Terrible accidents do occasionally happen to visitors when they are on someone else’s property. The death of a woman hit by a tree branch when visiting Kew Gardens in September 2012 provides a horrifying example of the sorts of freak accidents that can occur.

Such misfortunes serve as a reminder of the risks that property owners and visitors are exposed to by these types of events. In June 2014 the West London Coroners Court concluded that the victim of the tragedy at Kew Gardens, Erena Wilson, 31, from Hanwell, west London died from accidental death but Kew Gardens faced considerable scrutiny over the condition of its trees during the hearing.

Understanding the reasoning of these types of cases can help property owners better understand their responsibilities and hopefully reduce the risks of similar tragedies in future.

Kew Gardens Tragedy

Erena Wilson suffered severe head injuries and later died after a large branch from a Lebanese cedar tree fell on top of her during a birthday party at Kew Gardens. During the inquest into her death John McLinden QC, acting for the family, told the jury that the risk of a phenomenon known as summer branch drop had increased due to recent heavy rain that followed a long dry spell. An expert appointed by the family suggested that the accident could have been prevented if the tree had been pruned.
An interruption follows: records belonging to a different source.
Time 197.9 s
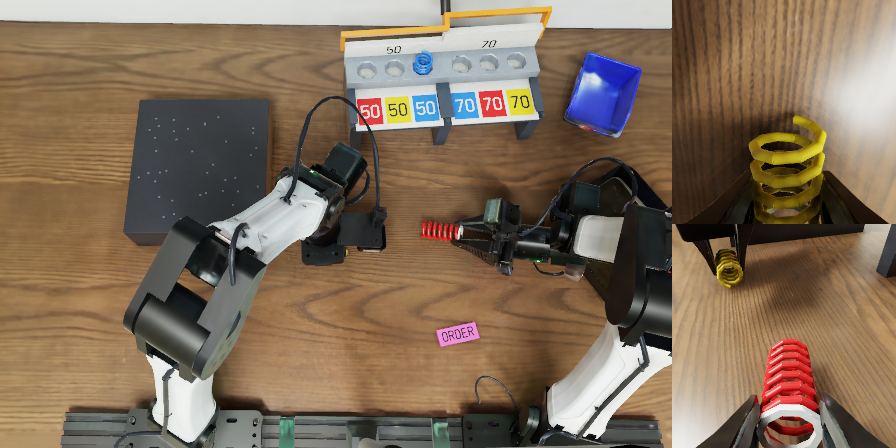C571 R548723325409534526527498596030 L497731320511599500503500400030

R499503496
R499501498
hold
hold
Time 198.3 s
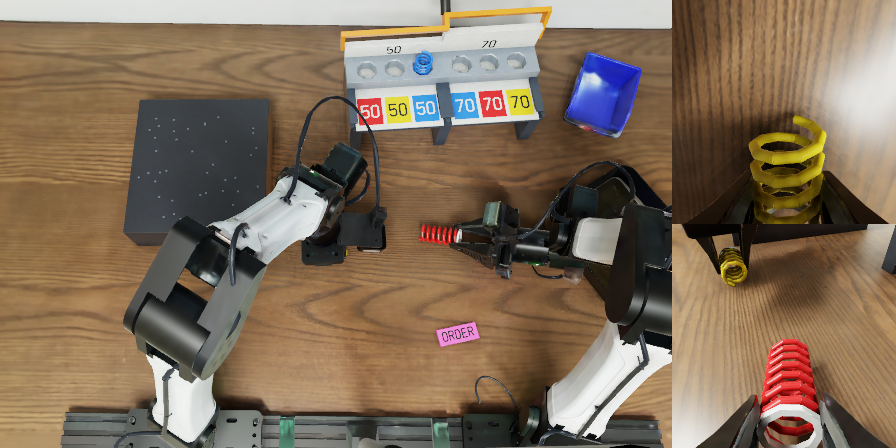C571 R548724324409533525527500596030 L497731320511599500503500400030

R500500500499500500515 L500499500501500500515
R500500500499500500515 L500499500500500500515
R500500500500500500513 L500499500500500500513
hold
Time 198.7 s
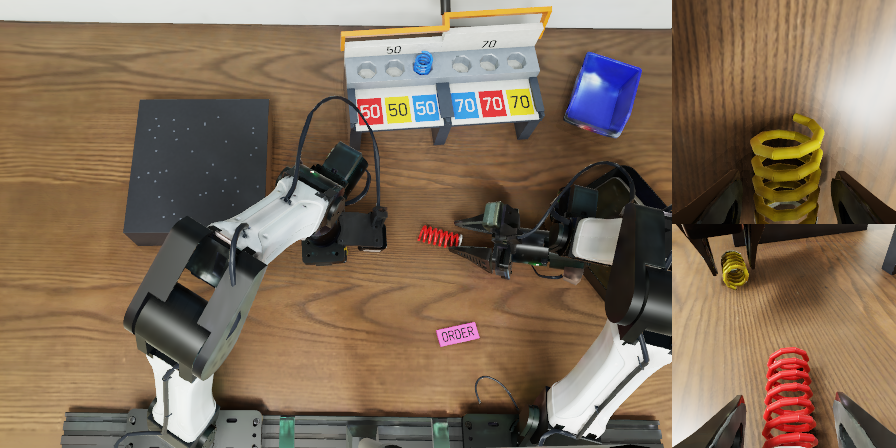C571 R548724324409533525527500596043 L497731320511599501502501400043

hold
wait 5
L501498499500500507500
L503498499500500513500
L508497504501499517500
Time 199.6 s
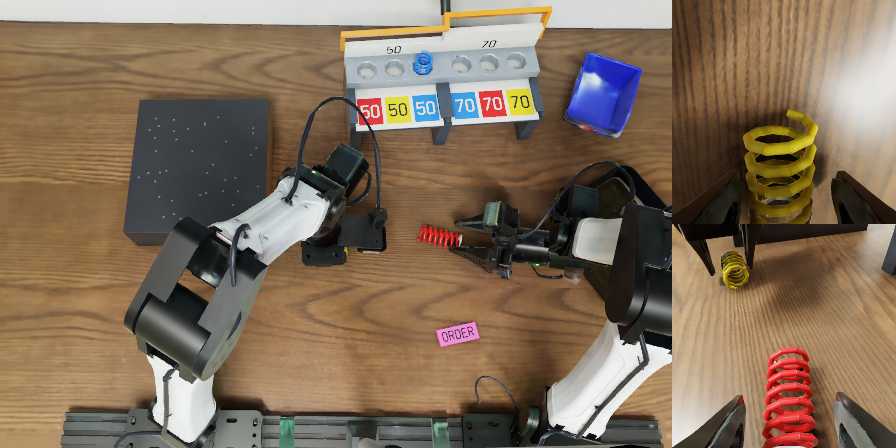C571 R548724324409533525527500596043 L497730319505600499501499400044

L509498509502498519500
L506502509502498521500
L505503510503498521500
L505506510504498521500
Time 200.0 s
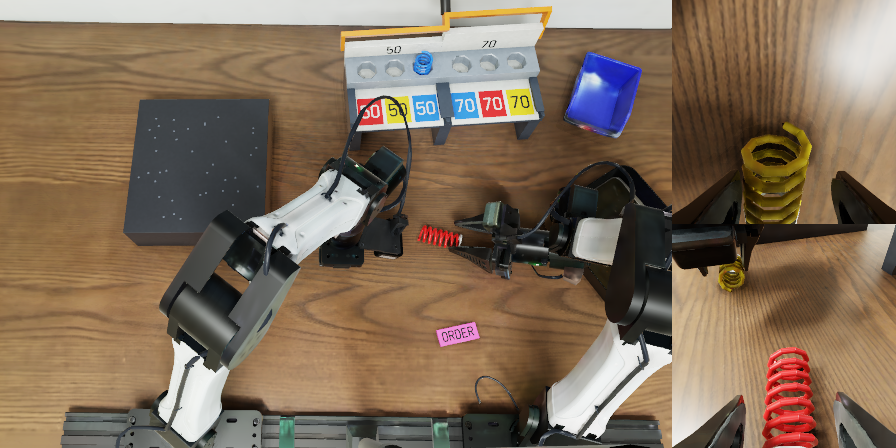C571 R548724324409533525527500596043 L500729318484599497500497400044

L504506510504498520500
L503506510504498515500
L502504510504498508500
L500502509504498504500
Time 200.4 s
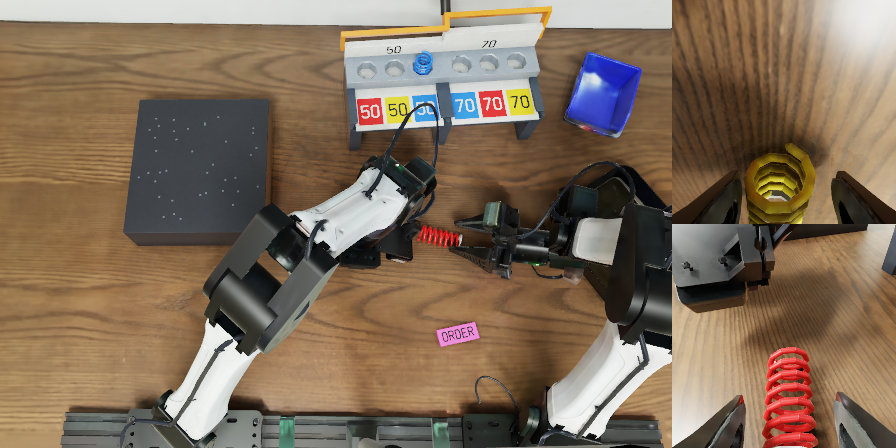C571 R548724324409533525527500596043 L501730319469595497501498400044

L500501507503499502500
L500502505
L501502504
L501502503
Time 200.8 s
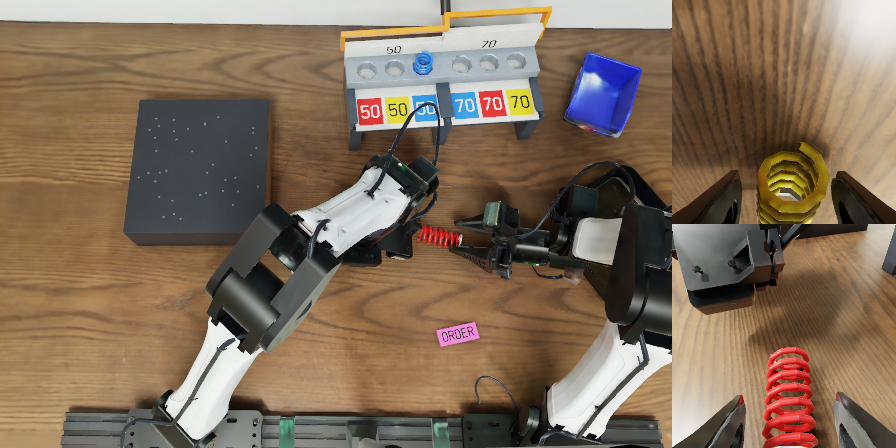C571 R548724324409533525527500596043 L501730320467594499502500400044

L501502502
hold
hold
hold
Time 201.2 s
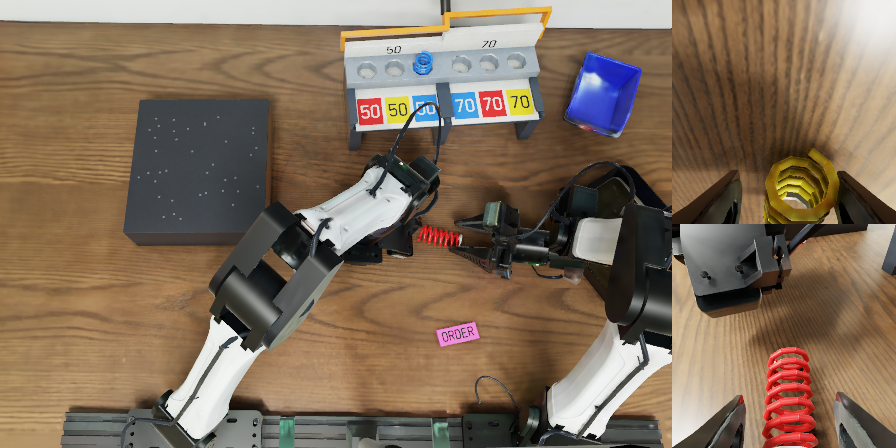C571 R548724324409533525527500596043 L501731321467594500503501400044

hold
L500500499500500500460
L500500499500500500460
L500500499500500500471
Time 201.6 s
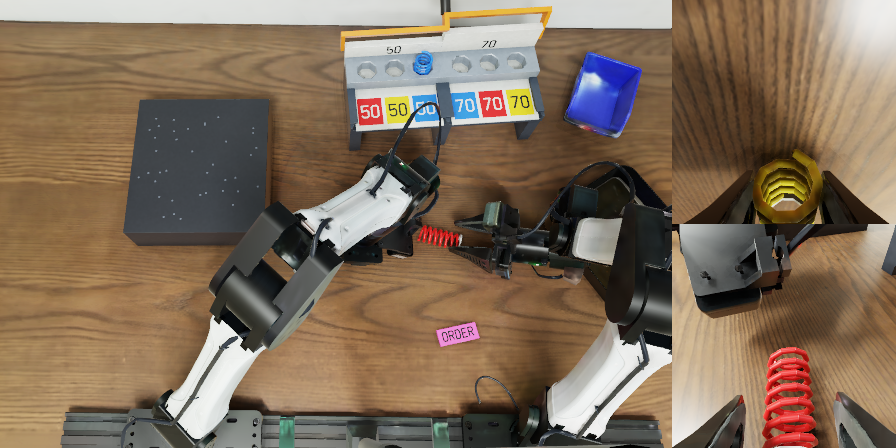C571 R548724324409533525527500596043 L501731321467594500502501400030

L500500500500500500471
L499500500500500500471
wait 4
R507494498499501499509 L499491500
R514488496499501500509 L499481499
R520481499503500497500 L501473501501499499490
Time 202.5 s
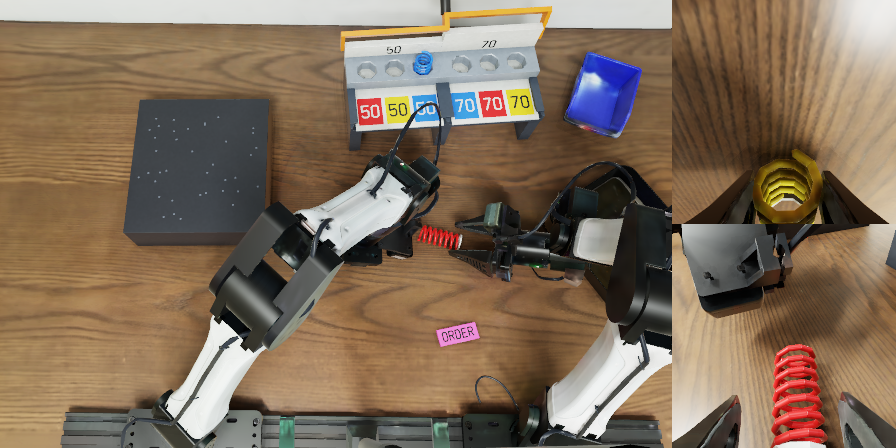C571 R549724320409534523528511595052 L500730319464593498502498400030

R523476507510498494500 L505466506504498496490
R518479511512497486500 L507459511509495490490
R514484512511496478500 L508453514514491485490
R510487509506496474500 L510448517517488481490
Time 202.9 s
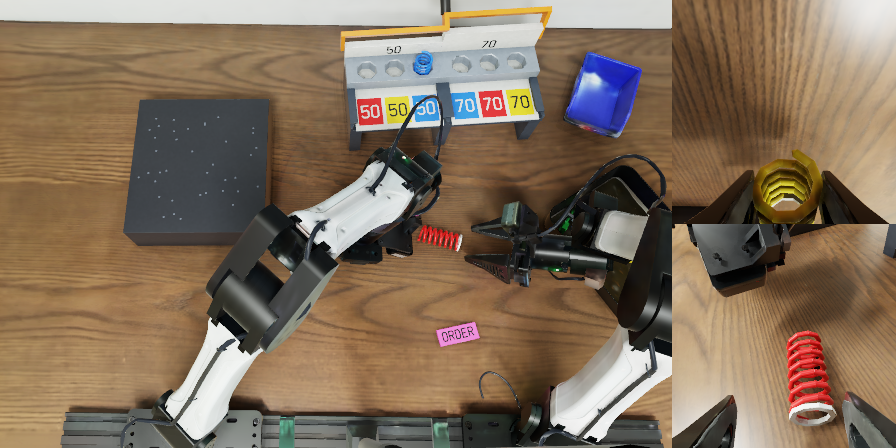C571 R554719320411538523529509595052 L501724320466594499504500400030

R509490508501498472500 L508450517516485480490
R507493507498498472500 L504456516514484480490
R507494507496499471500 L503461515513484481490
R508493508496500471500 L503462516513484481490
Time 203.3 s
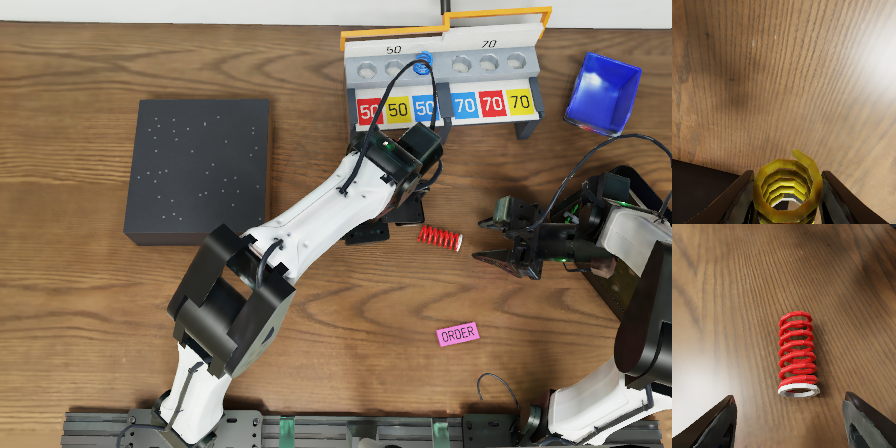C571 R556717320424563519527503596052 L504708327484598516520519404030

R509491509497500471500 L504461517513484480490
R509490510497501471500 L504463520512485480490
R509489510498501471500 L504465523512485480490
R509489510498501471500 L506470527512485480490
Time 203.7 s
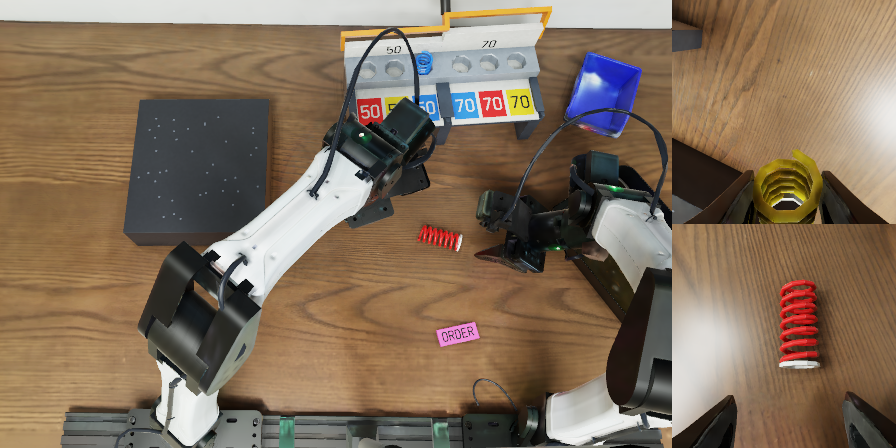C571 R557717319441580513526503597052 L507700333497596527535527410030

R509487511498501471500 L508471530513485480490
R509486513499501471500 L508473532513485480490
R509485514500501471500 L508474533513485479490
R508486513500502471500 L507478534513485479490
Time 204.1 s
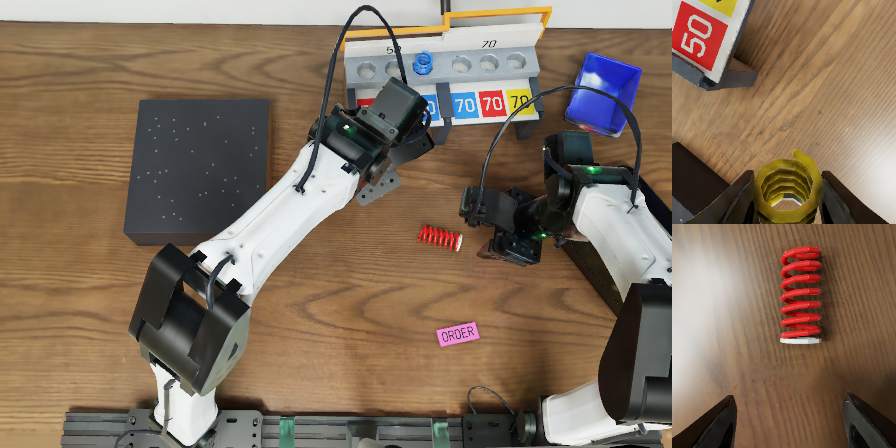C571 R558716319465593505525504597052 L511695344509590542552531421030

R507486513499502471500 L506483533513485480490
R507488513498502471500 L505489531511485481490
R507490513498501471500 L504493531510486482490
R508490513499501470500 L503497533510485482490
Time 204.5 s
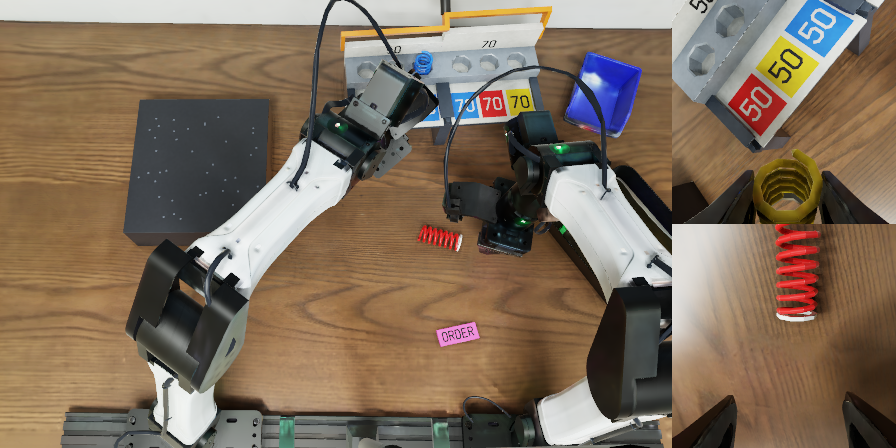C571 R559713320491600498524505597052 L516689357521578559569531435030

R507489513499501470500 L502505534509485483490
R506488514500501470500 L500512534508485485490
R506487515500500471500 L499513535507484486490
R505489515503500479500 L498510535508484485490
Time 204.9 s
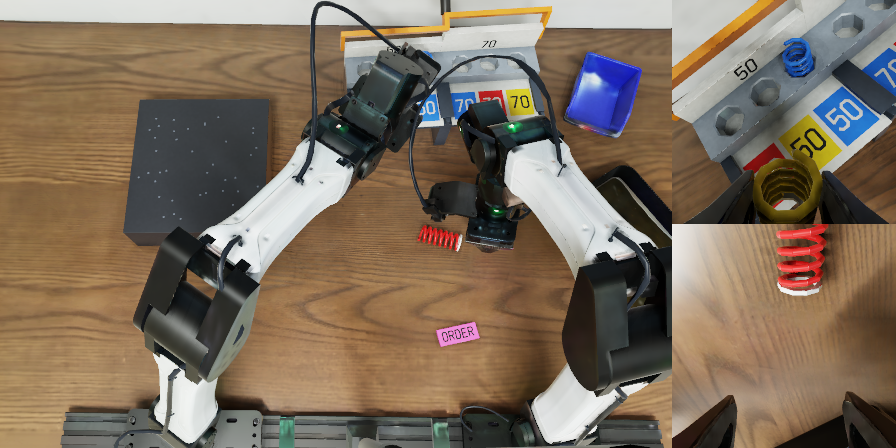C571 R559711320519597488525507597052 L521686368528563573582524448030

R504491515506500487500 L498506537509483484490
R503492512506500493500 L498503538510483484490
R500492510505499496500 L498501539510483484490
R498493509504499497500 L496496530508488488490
John McLinden QC also noted that Kew Gardens had been aware of the summer branch drop phenomenon but had done nothing to warn the public about the danger nor had it fenced off the tree. Tony Kirkham, the head of the arboretum at Kew Gardens told the inquest that he believed that the falling branch was caused by strong wind and heavy rain rather than summer branch drop.

Following the evidence the jury found that there was “insufficient evidence to establish the cause of the branch failure”.

Occupiers’ Liability

Kew Gardens owed a duty to visitors to take reasonable care in order to ensure that visitors were reasonably safe when visiting their gardens.

The duty is similar to the duty of care provided by the common law duty in tort but it was codified in legislation by the Occupiers’ Liability Act 1957. Section 2(2) provides that, “The common duty of care is a duty to take such care as in all the circumstances of the case is reasonable to see that the visitor will be reasonably safe in using the premises for the purposes for which he is invited or permitted by the occupier to be there.”

The Act does not place a duty upon occupiers for any risks that visitors willingly accept as theirs when they enter onto the property.

Therefore landowners that have taken reasonable steps to keep visitors reasonably safe should find that they have satisfied their duty of care. As a precaution, it is wise to ensure that suitable liability insurance policies are put in place, particularly where land is open to the public.